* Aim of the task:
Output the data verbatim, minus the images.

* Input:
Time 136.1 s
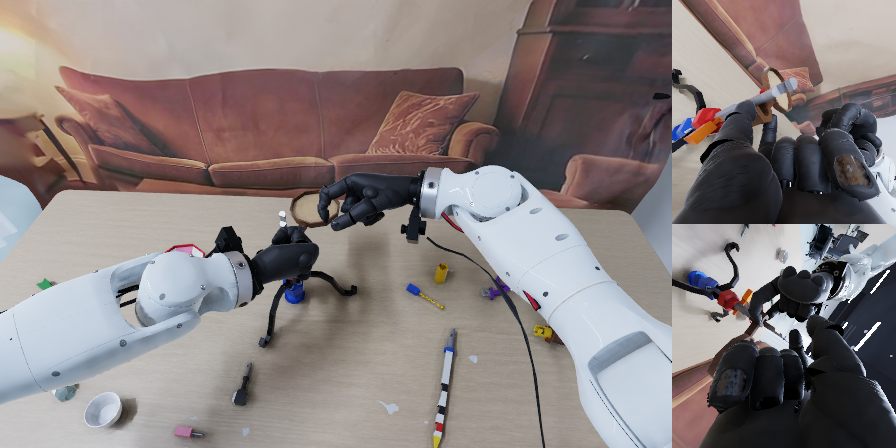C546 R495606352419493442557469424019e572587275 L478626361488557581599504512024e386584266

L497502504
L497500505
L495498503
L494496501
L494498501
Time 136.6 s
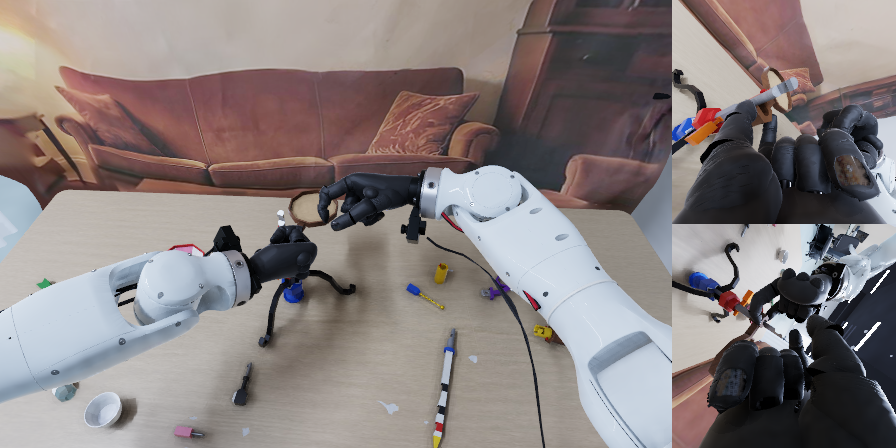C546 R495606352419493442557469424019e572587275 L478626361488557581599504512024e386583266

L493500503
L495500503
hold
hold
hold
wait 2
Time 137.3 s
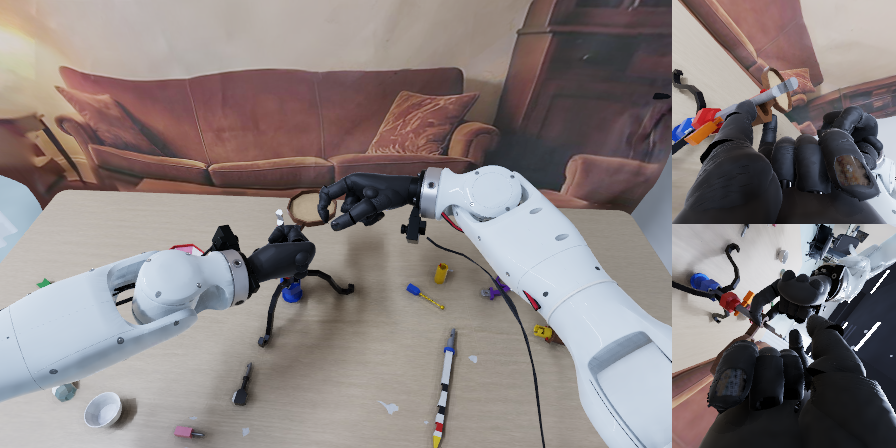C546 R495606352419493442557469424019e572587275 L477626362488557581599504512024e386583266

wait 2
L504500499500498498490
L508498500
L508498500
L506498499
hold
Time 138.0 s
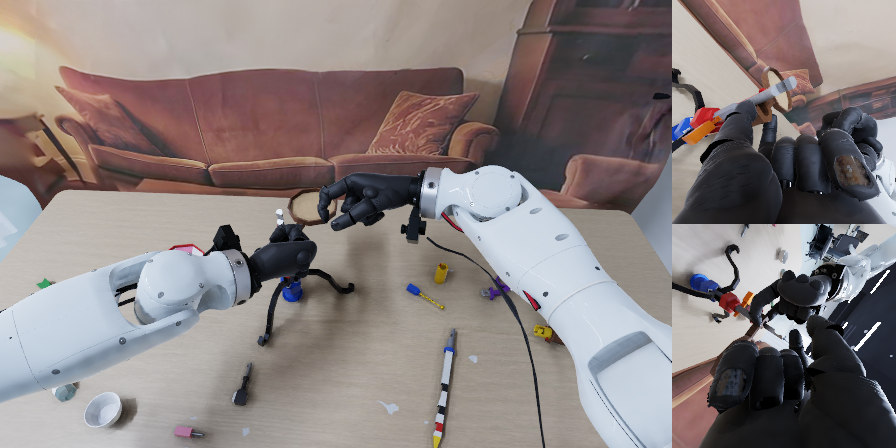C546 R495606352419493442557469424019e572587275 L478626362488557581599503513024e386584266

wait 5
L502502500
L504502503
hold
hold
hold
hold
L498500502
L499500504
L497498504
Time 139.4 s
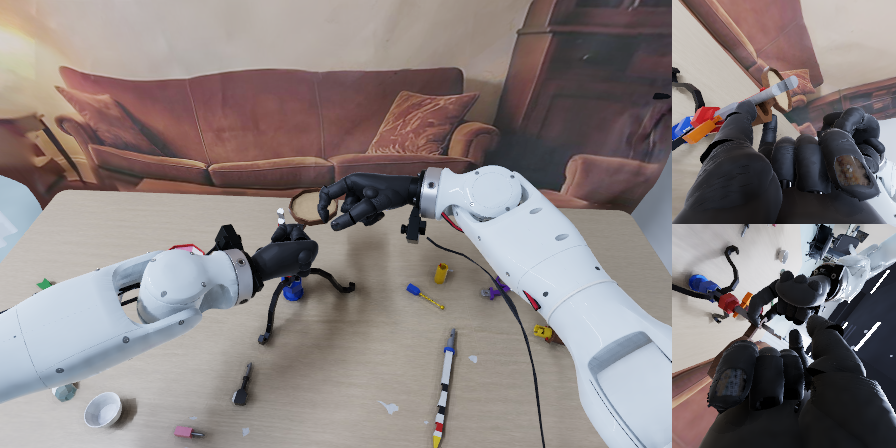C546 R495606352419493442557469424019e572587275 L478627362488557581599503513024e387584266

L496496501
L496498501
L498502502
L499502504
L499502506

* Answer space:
Time 136.1 s
C546 R495606352419493442557469424019e572587275 L478626361488557581599504512024e386584266

L497502504
L497500505
L495498503
L494496501
L494498501
Time 136.6 s
C546 R495606352419493442557469424019e572587275 L478626361488557581599504512024e386583266

L493500503
L495500503
hold
hold
hold
wait 2
Time 137.3 s
C546 R495606352419493442557469424019e572587275 L477626362488557581599504512024e386583266

wait 2
L504500499500498498490
L508498500
L508498500
L506498499
hold
Time 138.0 s
C546 R495606352419493442557469424019e572587275 L478626362488557581599503513024e386584266

wait 5
L502502500
L504502503
hold
hold
hold
hold
L498500502
L499500504
L497498504
Time 139.4 s
C546 R495606352419493442557469424019e572587275 L478627362488557581599503513024e387584266

L496496501
L496498501
L498502502
L499502504
L499502506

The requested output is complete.